寛ぎの時間が消えてしまっても、きっと自分は後悔しない。
(…あいつがいれば、充分だしな?)
この寛ぎの時間が消えても、代わりにブルーがいるのだから。
ミューズだとも思うブルーがいたなら、何もかも上手くゆくのだから。
(仕事だって、アイデアだけに限らず…)
今よりもずっと、張り合いが出るに違いない。
家に帰れば、ブルーの笑顔。

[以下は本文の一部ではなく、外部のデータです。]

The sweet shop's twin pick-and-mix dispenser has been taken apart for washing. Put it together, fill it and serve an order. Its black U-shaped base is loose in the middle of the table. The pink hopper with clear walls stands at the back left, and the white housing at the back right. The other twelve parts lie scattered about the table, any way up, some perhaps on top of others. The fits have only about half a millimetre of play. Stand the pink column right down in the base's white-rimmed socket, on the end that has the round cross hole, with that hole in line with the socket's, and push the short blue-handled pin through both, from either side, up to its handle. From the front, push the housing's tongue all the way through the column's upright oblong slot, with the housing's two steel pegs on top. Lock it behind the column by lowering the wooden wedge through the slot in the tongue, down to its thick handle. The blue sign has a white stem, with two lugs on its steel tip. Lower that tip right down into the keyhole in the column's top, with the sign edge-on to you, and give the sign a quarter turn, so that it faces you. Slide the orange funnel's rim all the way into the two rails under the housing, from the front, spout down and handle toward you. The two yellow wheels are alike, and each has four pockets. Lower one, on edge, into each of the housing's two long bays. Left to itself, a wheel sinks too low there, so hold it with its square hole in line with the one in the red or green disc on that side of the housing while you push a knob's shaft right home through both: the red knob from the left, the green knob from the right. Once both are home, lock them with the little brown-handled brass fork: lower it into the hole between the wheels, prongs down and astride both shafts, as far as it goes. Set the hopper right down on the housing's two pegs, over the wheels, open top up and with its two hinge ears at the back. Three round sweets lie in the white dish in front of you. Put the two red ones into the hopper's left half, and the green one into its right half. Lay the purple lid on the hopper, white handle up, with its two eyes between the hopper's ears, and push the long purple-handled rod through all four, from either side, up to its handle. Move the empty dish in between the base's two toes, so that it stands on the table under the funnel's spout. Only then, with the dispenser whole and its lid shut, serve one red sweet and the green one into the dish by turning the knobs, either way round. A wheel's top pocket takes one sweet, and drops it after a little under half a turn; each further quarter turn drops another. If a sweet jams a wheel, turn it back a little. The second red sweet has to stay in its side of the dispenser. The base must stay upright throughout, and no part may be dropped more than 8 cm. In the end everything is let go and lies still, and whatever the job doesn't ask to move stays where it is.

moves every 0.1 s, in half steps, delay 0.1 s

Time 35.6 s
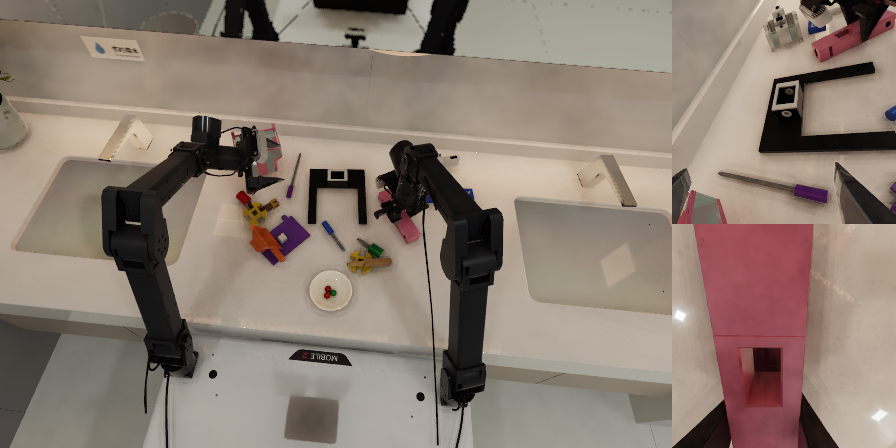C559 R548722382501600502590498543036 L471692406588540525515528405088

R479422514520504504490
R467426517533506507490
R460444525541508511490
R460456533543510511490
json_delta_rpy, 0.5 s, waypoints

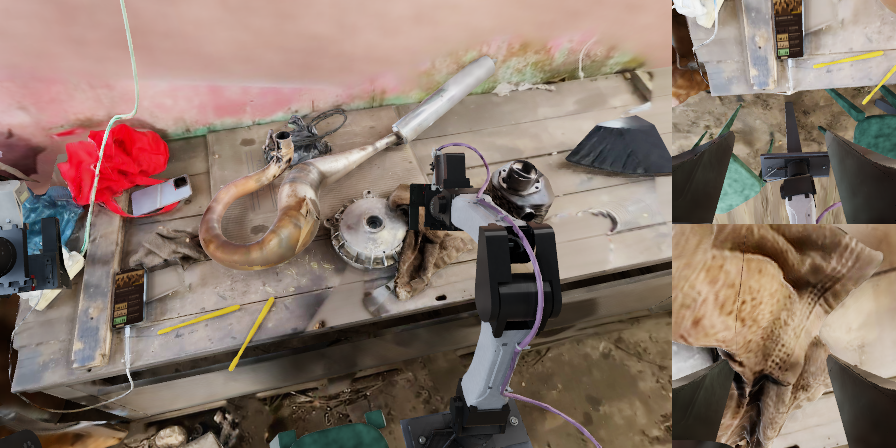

「おかえりなさい」と。
出掛ける時にも、「行ってくる」とブルーにキスを贈って、それから出勤。
とても充実した日々になって、やる気が溢れて来るのだろう。
今もやる気はたっぷりだけれど、それよりも、ずっと。
(本当に俺のミューズなんだ、あいつ…)
小さなブルーと出会えただけでも、人生の輝きが増したから。
「ブルーの家に寄れるといいが」と、仕事を頑張る呪文だって出来た。
もっと効率よく仕事したなら、時間に余裕が出来るだろうと。
同じ書類を作るにしたって、もっと、もっとと理想が高くなるから。
(ブルーさえいれば、何だって…)
どんなことだって出来るってもんだ、と眺めたカップ。
いつも飲んでいる寛ぎのコーヒー、これだって捨ててしまえると。
ブルーがいるだけで人生も仕事も、何もかも充実するんだから、と。
あいつは俺のミューズだから、と緩んだ頬。
ブルーさえいればと、もうそれだけで充分だから、と。
(うん、何もかも捨てられるってな)
間違いないな、と断言出来る。
ブルーだけがいればそれで充分、他には何も望みはしない。
生まれ変わってまた巡り会えた、誰よりも愛した愛おしい人。
今度はブルーを離さないから、ブルーがいれば幸せだから。
コーヒーも酒も、消えてしまっても。
自分一人の寛ぎの時間、それを失くしてしまったとしても…。
あいつがいれば・了
※ブルーさえいれば充分なんだ、と考えているハーレイ先生。それで充分、と。